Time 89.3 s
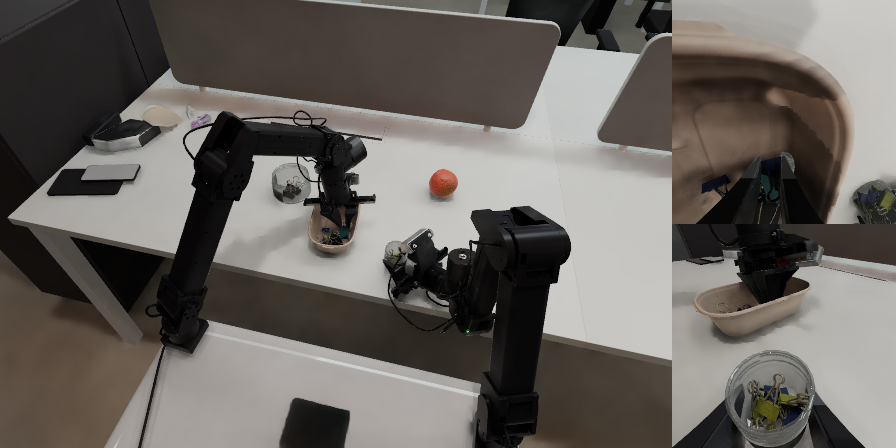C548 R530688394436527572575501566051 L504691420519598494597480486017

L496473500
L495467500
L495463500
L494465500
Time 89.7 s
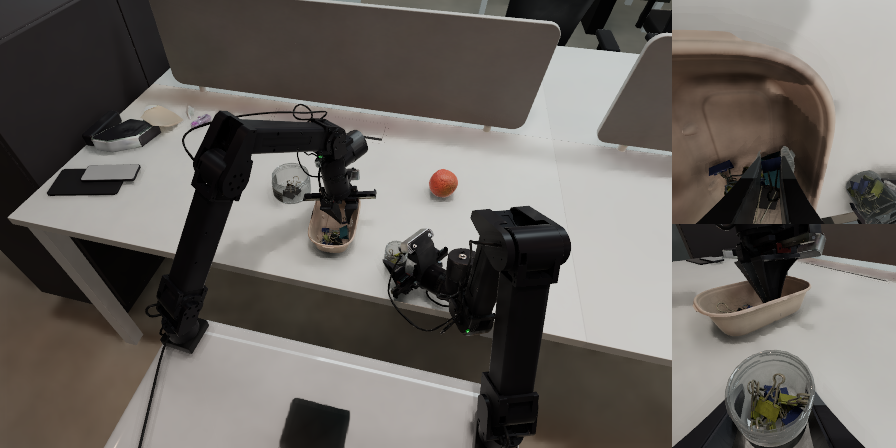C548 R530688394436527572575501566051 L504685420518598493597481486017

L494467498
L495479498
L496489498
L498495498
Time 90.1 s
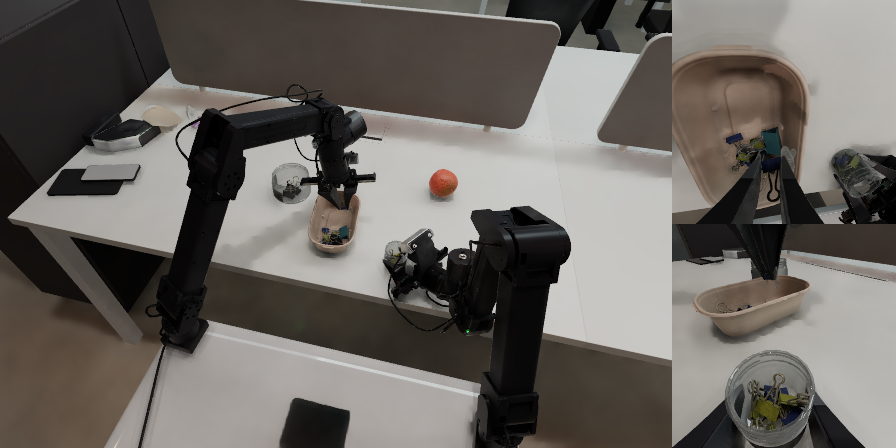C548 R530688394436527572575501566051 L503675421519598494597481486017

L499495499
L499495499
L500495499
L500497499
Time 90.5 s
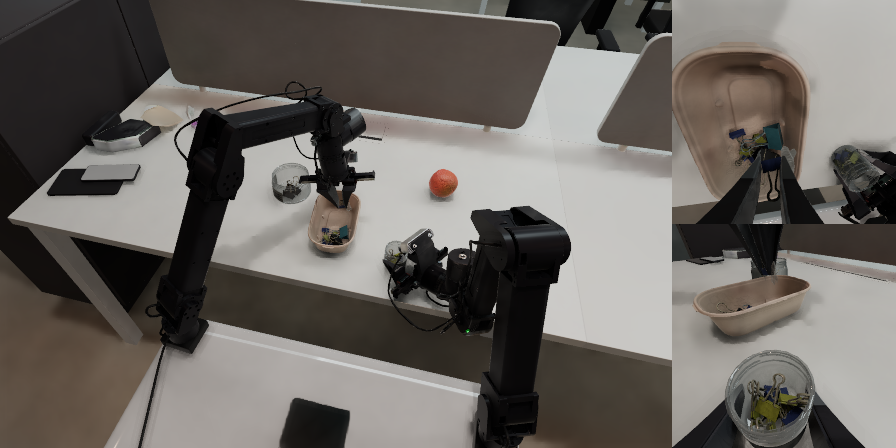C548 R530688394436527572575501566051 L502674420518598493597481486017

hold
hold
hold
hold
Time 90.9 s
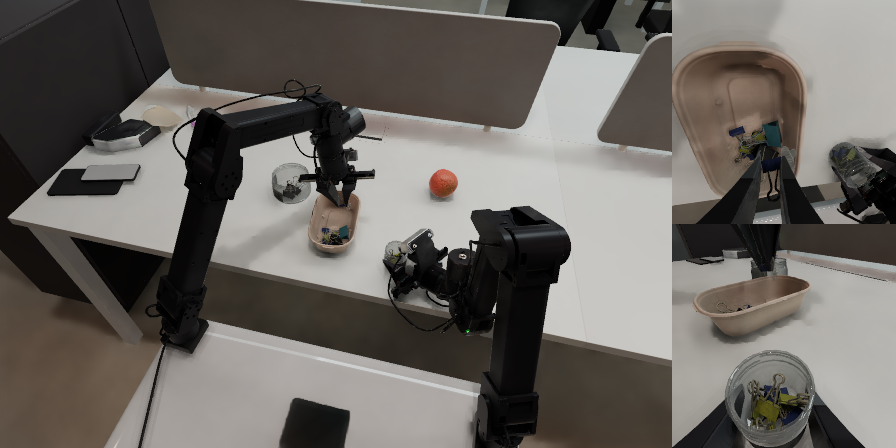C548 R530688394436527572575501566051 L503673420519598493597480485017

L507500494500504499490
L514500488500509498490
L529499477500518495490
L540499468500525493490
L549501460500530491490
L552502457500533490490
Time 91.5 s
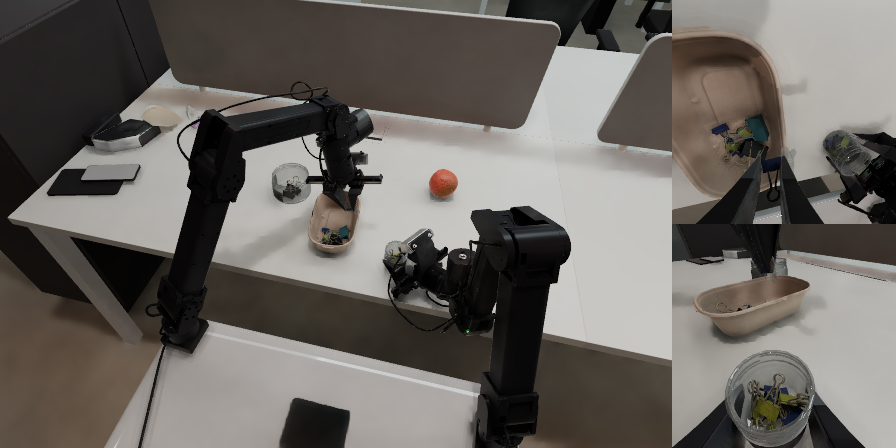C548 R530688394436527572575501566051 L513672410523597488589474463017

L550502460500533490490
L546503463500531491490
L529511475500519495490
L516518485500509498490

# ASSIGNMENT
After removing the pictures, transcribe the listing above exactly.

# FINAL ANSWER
Time 89.3 s
C548 R530688394436527572575501566051 L504691420519598494597480486017

L496473500
L495467500
L495463500
L494465500
Time 89.7 s
C548 R530688394436527572575501566051 L504685420518598493597481486017

L494467498
L495479498
L496489498
L498495498
Time 90.1 s
C548 R530688394436527572575501566051 L503675421519598494597481486017

L499495499
L499495499
L500495499
L500497499
Time 90.5 s
C548 R530688394436527572575501566051 L502674420518598493597481486017

hold
hold
hold
hold
Time 90.9 s
C548 R530688394436527572575501566051 L503673420519598493597480485017

L507500494500504499490
L514500488500509498490
L529499477500518495490
L540499468500525493490
L549501460500530491490
L552502457500533490490
Time 91.5 s
C548 R530688394436527572575501566051 L513672410523597488589474463017

L550502460500533490490
L546503463500531491490
L529511475500519495490
L516518485500509498490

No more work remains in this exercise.